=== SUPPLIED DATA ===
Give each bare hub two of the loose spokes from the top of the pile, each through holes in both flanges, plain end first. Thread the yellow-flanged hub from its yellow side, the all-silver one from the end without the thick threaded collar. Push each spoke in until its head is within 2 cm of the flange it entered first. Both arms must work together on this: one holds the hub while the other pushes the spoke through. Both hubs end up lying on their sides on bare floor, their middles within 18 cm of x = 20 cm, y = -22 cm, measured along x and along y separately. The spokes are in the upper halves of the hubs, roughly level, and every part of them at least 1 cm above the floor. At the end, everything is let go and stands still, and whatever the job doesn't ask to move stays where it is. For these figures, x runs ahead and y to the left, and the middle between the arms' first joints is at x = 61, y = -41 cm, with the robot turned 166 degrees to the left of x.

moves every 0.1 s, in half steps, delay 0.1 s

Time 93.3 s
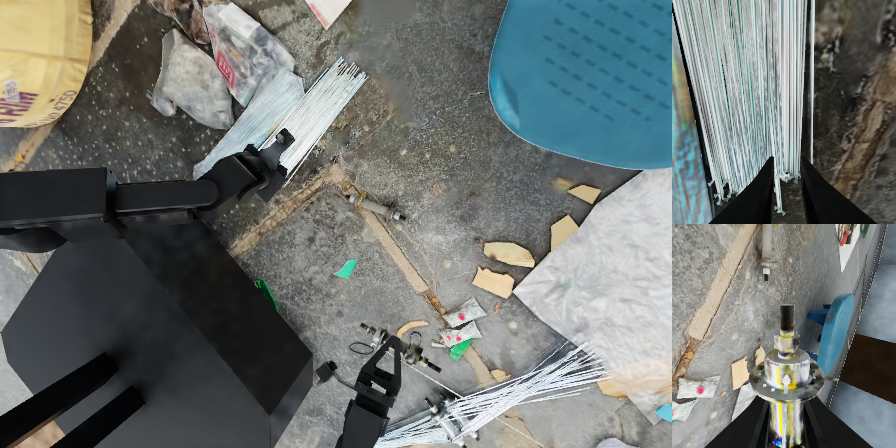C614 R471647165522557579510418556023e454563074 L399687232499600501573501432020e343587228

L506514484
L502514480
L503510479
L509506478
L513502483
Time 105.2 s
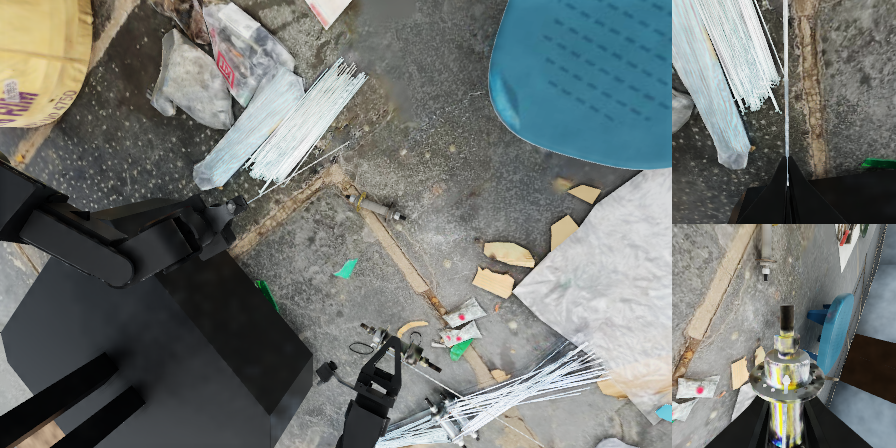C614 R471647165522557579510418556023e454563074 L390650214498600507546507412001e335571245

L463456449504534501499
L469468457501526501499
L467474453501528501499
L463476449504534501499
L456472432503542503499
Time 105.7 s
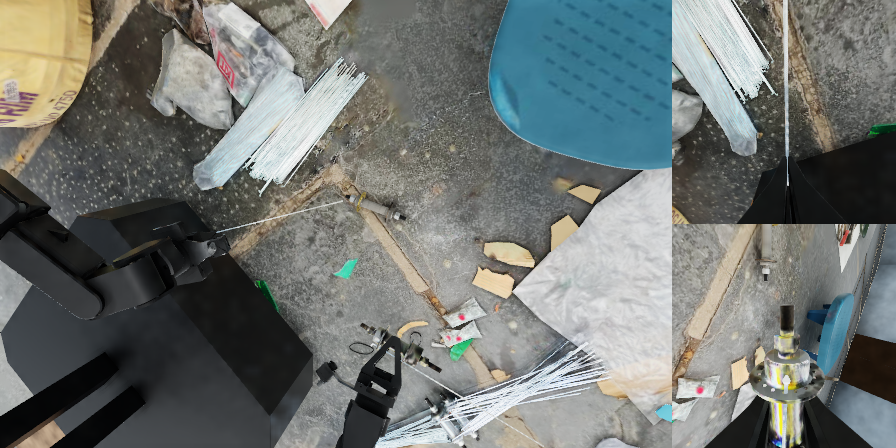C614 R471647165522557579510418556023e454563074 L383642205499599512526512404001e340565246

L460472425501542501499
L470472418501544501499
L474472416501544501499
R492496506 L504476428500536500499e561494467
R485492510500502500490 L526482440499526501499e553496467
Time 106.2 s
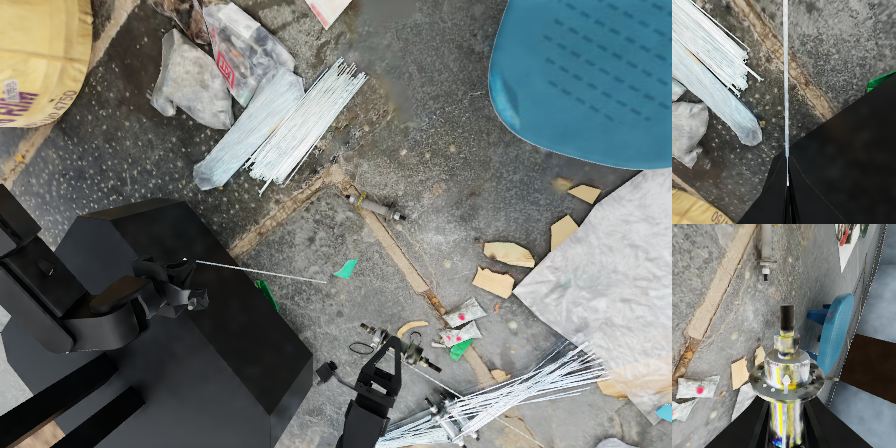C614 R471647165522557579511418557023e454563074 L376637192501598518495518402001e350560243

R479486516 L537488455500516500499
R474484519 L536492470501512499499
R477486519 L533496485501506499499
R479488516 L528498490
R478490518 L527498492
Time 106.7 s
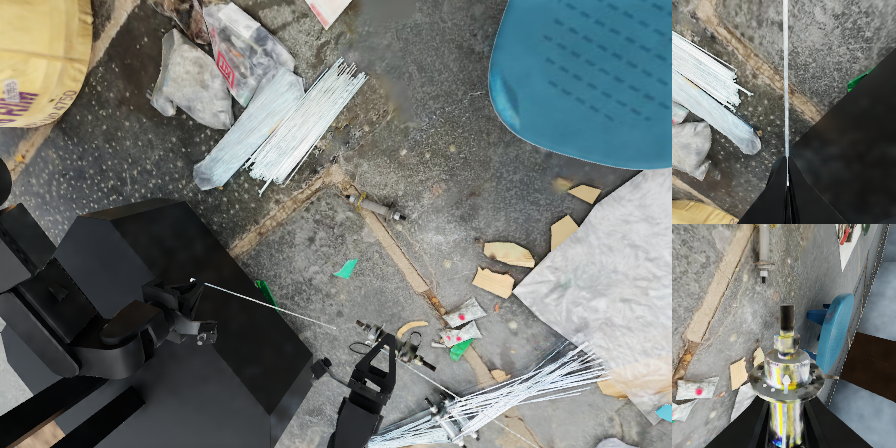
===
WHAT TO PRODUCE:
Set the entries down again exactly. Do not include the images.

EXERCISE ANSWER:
Give each bare hub two of the loose spokes from the top of the pile, each through holes in both flanges, plain end first. Thread the yellow-flanged hub from its yellow side, the all-silver one from the end without the thick threaded collar. Push each spoke in until its head is within 2 cm of the flange it entered first. Both arms must work together on this: one holds the hub while the other pushes the spoke through. Both hubs end up lying on their sides on bare floor, their middles within 18 cm of x = 20 cm, y = -22 cm, measured along x and along y separately. The spokes are in the upper halves of the hubs, roughly level, and every part of them at least 1 cm above the floor. At the end, everything is let go and stands still, and whatever the job doesn't ask to move stays where it is. For these figures, x runs ahead and y to the left, and the middle between the arms' first joints is at x = 61, y = -41 cm, with the robot turned 166 degrees to the left of x.

moves every 0.1 s, in half steps, delay 0.1 s

Time 93.3 s
C614 R471647165522557579510418556023e454563074 L399687232499600501573501432020e343587228

L506514484
L502514480
L503510479
L509506478
L513502483
Time 105.2 s
C614 R471647165522557579510418556023e454563074 L390650214498600507546507412001e335571245

L463456449504534501499
L469468457501526501499
L467474453501528501499
L463476449504534501499
L456472432503542503499
Time 105.7 s
C614 R471647165522557579510418556023e454563074 L383642205499599512526512404001e340565246

L460472425501542501499
L470472418501544501499
L474472416501544501499
R492496506 L504476428500536500499e561494467
R485492510500502500490 L526482440499526501499e553496467
Time 106.2 s
C614 R471647165522557579511418557023e454563074 L376637192501598518495518402001e350560243

R479486516 L537488455500516500499
R474484519 L536492470501512499499
R477486519 L533496485501506499499
R479488516 L528498490
R478490518 L527498492
Time 106.7 s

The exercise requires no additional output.